Ciudad Acuña, Mexico
Some of the thousands of Haitian migrants who briefly formed a camp in the Texas border town of Del Rio have found a helping hand across the river in Mexico’s Ciudad Acuña.
As US officials announced that the camp on the US side had been cleared, an unknown number of migrants remained in Ciudad Acuña, fearful of hitting the streets after Mexican immigration agents raided a small hotel and surrounded a similar camp on the Mexican side. with agents. .
Some Ciudad Acuña residents took in Haitian families, while others provided them with food and water. Virginia Salazar, a Mexican woman, and her husband Mensah Montant, from the African nation of Togo, were among those who responded to the needs of Haitians.
The couple brought rice to one house, medicine to another and are looking for a mattress for a Haitian family. Mr. Montant knows what it feels like to be a stranger in a strange land: he himself came to Mexico as an immigrant nine years ago and now works as a tailor.
“I come from a migrant family,” said Ms. Salazar, who works as a cleaner. “There is my husband and I have a sister who has documents and another who is illegal,” she said about relatives in the United States. “This comes naturally to me.”
They have helped a dozen Haitians personally, but they don’t know how many may still be hiding here after US authorities cleared the field on the other side.
US officials closed the crossing on Sept. 17 after a mostly Haitian immigrant camp formed around the stretch of the border bridge. The camp was completely cleared of migrants on Friday.
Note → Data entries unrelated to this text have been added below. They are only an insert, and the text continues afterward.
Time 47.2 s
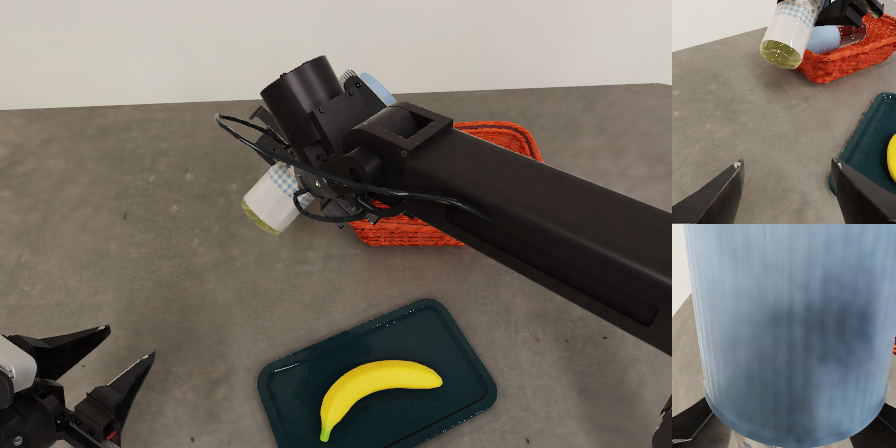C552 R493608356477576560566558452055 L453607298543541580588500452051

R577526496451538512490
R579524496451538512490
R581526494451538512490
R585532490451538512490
Many of those migrants face removal because they are not covered by the protections recently extended by the Biden administration to the more than 100,000 Haitian migrants already in the US.
About 2,000 Haitians were quickly expelled on 17 flights in the last week and more could be expelled in the coming days.
The prospect of being returned to Haiti prompted many to seek refuge on the Mexican side, even as thousands more are believed to be traveling from South America in an attempt to reach the US border. But Mexico has begun busing some Haitians back to the southernmost part of its own territory and is preparing to send others back to Haiti.
Helping them is not without risks for the residents of Ciudad Acuña, who last week saw thousands of Haitians cross the river into Del Río and then return to the Mexican side to buy food and other necessities.
Mr. Montant was about to bring ice to Etlove Doriscar when Mexican immigration agents surrounded him at his home. “What’s going on, wait! I have my papers, ”he said, showing them his residence in Mexico.
Mr. Montant and Mrs. Salazar met with Mr. Dorsicar when they were handing out food earlier in the week at a smaller camp that sprung up on the Mexican side.
When officers appeared to surround that camp, Mr. Dorsicar, his wife, and their 3-year-old daughter hid in the brush by the river bank until they could reach the couple’s home.
Mr. Montant and Mrs. Salazar found them a house where they could rent a room, a table, and a fan for $ 50 a month. It means the world to the family and a Haitian woman who shares the other room.
“For the first time in days, I didn’t have to sleep with one eye open,” Mr. Dorsicar said.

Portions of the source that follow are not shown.